In the suburbs, and out in the countryside, too… If it is possible to have too many deer, how many is too many? And if it depends on who you ask, then who gets to decide? These questions have no easy answers, and the problems have no easy answers. It’s not simple. That’s what made this whole deer story so interesting to explore.
This has been rather a long response to your comment. (Maybe I should have saved it for my next post!) But like I say, none of this is simple. And your comment deserved a serious, thoughful reply. The facts I’ve cited here are based on solid science, and in my book I’ve included lots of footnotes.
If you still don’t agree with my conclusions, that’s OK. I hope you’ll still return to comment on future blog posts, and I hope you’ll read my book with an open mind.

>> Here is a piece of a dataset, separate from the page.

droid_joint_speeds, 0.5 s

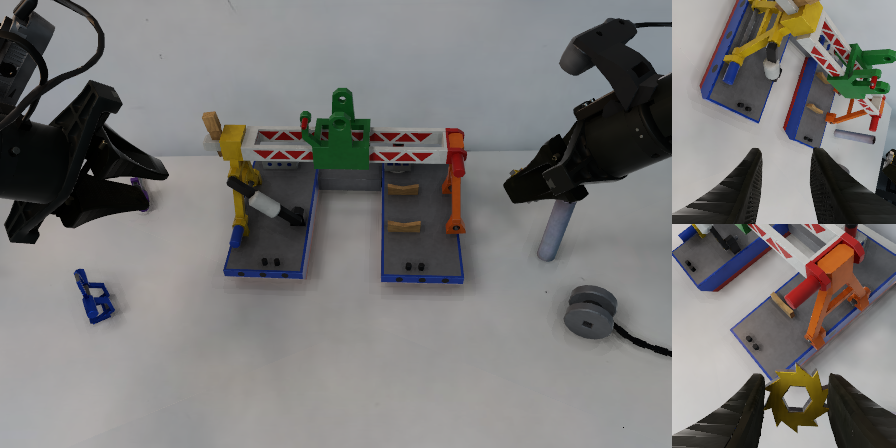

I would welcome wildlife with shrubbery and ornamentals if other types move in– such as the ruffed grouse. When I was growing up, it was not atypical for houses living near a wildlife reserve or a nature sanctuary to invite native species of birds and mammals. However, I have to wonder if the over-population of deer and bow-hunting bans (within the city limit) are the reason why the other native species disappeared from the suburbs altogether which were once there a few decades ago.
Dave — You could be right. Although there are lots of other variables in suburbia (e.g., other habitat changes, feral and pet cats, etc.), overabundant deer can definitely alter ecosystems in ways that affect bird populations and diversity. That’s true for birds living in the midstory, and even in the canopy. But these effects can be especially dramatic for ground-nesting birds like grouse.